5. Upon hearing the parties, this Tribunal finds that the ground raised are on the basis of the facts on record and accordingly, the same are admitted for adjudication.
Assessee Appeal
6. So far the first issue is concerned, with regard to disallowance of Cenvat credit of Rs. 30,12,86,790/- alleging wrong utilisation of Cenvat credit on receipt of consultancy engineering service, the said issue already stands decided in favour of the appellant in appeal No. 53176/2016. Thus, this ground is allowed in favour of appellant- assessee and demand is set aside.

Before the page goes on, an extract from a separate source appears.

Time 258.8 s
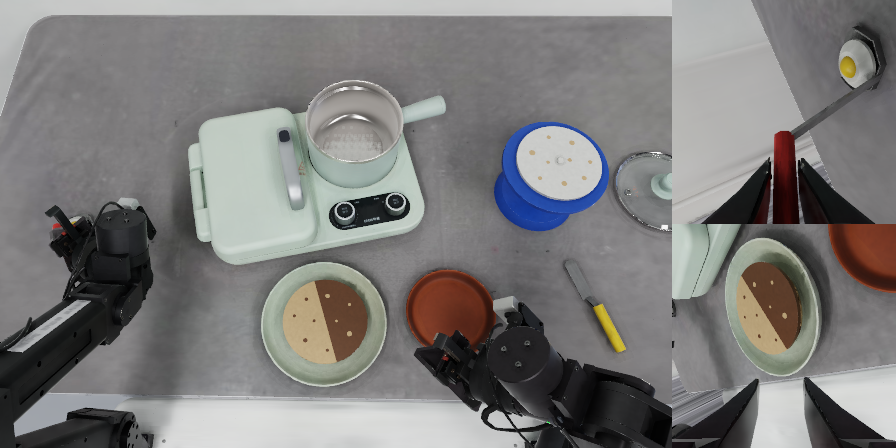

7. So far the demand of service tax, on the allegation of short payment of tax Rs. 8,17,58,940/-, being alleged discrepancy found on reconciliation of commercial accounts with service tax returns, as reported by the Special auditor appointed by revenue. The learned Counsel urges that the opening balance of debtor account given in the balance sheet as on 01.04.08 cannot be adopted for levy of service tax, as it comprises of taxable as well as non-taxable amounts. The formula used by the special auditor cannot reconcile the amounts mentioned in the commercial accounts with the figures 7 ST/50500 & 51771/2016-DB in the service tax returns. Further, the appellant was liable to pay service tax on service portion of works contract of Rs. 101,67,48,009, and not on the gross value of works contract of Rs. 256,90,35,889, which has been wrongly taken in the reconciliation of account prepared by the special auditor. In the impugned order, the Pr. Commissioner has not given any basis to adopt higher value of taxable service on accrual basis for the years 2008-09 to 2011-12. She has ignored the calculation of taxable services given by the appellant without any justification. Further, till 31.03.2011, service tax liability arose only on 'receipt of payment for service provided'. From 01.04.11, tax (vide Notification No. 3/2011-ST) tax was payable on accrual basis, i.e., immediately on providing of service, or raising of invoice, irrespective of payment received. 7.1 It is the cardinal principle of taxation law that if the revenue authorities want to demand tax, it is for them to establish that the amount shown in the accounts by the assessee falls in the tax net. Without pointing out the nature of service, parties to the transaction, the Revenue cannot assume that the apparent difference on debtors reconciliation amount represents value of service on which the appellant has evaded tax. In Greenwich Meridian Logistics (I) Pvt. Ltd. Vs. CST, Mumbai, 2016 (43) STR 215 (Tri.- Mumbai), this Tribunal has held that the manner or mode of booking the profit in the accounts of a commercial organisation has no bearing on the application of section 65(105) to a taxable activity. Without giving findings on the nature of taxable service, the recipient of service and the amount or consideration payable for the service, there cannot be any tax demand on the basis of entry in the commercial accounts.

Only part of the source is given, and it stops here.